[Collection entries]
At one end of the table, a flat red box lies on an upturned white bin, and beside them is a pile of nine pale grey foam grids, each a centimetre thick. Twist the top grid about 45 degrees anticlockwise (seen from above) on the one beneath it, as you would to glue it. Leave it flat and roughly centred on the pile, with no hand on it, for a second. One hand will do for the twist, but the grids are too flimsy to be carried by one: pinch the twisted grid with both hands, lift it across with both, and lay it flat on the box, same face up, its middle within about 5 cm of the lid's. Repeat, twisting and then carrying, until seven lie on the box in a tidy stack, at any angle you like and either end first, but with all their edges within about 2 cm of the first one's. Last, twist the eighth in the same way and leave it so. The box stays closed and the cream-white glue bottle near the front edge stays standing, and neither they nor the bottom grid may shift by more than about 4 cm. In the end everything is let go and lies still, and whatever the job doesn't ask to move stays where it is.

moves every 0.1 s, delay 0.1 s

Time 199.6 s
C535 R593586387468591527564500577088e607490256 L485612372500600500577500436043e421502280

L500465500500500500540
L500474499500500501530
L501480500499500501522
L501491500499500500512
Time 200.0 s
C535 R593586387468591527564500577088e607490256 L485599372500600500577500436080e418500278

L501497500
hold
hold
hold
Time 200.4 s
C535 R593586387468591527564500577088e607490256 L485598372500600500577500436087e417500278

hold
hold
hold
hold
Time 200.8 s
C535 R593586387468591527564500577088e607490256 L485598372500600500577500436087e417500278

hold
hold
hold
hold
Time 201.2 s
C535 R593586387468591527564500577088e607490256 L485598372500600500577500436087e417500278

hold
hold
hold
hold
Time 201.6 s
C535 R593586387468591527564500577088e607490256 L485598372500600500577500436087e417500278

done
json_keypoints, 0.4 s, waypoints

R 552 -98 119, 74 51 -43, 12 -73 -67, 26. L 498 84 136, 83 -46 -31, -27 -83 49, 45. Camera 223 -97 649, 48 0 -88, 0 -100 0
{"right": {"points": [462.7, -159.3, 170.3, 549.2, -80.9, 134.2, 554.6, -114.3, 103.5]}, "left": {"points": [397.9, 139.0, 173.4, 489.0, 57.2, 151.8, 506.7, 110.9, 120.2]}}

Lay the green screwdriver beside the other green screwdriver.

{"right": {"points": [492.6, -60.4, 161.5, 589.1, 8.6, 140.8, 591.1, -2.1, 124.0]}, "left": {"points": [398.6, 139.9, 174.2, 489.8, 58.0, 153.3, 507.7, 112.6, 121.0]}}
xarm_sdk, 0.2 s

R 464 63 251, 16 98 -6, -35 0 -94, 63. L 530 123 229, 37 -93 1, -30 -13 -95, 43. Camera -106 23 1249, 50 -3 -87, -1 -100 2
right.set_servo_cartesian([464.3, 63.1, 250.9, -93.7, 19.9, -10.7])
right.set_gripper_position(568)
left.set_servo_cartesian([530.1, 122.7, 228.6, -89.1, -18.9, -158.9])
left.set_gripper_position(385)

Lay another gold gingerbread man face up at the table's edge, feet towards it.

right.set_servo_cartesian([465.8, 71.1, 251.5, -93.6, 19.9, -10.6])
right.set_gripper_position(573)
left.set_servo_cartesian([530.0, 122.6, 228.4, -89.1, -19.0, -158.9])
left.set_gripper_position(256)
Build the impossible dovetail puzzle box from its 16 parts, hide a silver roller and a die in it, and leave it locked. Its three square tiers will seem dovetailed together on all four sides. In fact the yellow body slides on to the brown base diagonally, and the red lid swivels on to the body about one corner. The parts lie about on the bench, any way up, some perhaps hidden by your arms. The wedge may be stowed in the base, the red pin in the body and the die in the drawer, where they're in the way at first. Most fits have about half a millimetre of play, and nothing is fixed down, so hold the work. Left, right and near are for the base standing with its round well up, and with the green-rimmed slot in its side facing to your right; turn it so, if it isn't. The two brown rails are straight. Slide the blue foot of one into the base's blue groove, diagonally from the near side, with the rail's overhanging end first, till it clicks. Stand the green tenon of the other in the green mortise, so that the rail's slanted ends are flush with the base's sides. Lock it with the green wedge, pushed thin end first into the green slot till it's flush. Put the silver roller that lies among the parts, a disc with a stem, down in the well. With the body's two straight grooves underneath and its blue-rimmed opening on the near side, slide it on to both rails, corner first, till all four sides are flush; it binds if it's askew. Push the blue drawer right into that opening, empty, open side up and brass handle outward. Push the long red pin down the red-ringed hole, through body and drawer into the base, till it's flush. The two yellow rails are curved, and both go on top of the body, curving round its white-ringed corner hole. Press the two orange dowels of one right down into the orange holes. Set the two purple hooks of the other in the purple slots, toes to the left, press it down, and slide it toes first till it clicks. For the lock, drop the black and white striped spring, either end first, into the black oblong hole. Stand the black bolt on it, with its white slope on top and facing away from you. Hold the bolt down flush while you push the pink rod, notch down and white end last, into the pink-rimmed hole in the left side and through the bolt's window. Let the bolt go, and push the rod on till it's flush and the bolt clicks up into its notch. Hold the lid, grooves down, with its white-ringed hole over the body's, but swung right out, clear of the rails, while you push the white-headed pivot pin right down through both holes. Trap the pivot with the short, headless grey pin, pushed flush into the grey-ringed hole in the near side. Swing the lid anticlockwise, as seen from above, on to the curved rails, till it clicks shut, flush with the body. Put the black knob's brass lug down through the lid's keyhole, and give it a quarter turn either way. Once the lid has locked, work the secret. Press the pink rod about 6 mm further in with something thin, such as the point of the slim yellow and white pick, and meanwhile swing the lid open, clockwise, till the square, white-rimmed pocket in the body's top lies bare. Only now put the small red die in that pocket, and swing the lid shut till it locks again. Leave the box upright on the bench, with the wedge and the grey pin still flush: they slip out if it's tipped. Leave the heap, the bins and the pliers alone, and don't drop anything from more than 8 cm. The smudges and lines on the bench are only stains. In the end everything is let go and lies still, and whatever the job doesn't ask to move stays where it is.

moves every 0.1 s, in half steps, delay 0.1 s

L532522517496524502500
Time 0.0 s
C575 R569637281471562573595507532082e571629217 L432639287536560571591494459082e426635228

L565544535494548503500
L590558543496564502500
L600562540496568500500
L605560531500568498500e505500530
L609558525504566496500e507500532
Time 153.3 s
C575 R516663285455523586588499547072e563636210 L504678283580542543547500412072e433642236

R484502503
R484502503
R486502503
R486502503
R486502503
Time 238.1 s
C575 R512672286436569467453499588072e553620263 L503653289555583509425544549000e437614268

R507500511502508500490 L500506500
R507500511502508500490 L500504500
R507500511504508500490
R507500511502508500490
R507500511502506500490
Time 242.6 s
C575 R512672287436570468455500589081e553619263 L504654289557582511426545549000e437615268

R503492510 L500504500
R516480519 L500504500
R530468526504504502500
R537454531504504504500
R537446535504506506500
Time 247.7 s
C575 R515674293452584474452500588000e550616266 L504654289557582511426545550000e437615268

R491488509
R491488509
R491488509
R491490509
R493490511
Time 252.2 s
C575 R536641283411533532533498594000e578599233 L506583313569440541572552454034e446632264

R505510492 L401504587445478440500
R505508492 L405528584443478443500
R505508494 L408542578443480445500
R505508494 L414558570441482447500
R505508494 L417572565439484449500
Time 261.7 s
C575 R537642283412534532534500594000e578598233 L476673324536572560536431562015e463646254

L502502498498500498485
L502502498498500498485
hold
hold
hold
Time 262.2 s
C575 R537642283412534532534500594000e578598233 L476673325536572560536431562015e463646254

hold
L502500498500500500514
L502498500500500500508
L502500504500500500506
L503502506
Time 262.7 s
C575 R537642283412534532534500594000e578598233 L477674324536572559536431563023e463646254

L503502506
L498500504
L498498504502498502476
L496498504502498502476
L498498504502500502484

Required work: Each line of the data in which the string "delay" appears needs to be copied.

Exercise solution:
moves every 0.1 s, delay 0.1 s
moves every 0.1 s, in half steps, delay 0.1 s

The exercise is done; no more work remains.